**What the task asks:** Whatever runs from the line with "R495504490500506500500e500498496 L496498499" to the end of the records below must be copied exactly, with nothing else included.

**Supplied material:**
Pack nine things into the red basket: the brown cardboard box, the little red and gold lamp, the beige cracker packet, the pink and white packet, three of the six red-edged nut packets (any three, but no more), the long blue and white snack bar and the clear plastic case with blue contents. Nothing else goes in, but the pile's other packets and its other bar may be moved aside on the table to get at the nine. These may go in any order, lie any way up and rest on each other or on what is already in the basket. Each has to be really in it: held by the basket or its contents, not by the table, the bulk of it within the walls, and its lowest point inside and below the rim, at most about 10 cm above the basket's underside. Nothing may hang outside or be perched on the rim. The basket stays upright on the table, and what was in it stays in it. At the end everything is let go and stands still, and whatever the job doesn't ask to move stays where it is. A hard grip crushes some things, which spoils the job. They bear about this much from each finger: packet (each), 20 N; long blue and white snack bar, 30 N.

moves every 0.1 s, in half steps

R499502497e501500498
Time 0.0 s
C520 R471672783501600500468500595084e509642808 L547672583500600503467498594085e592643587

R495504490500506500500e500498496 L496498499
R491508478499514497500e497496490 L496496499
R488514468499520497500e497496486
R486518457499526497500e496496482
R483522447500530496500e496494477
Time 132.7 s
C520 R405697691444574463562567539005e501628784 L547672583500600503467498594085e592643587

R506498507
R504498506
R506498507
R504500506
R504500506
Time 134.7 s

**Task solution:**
R495504490500506500500e500498496 L496498499
R491508478499514497500e497496490 L496496499
R488514468499520497500e497496486
R486518457499526497500e496496482
R483522447500530496500e496494477
Time 132.7 s
C520 R405697691444574463562567539005e501628784 L547672583500600503467498594085e592643587

R506498507
R504498506
R506498507
R504500506
R504500506
Time 134.7 s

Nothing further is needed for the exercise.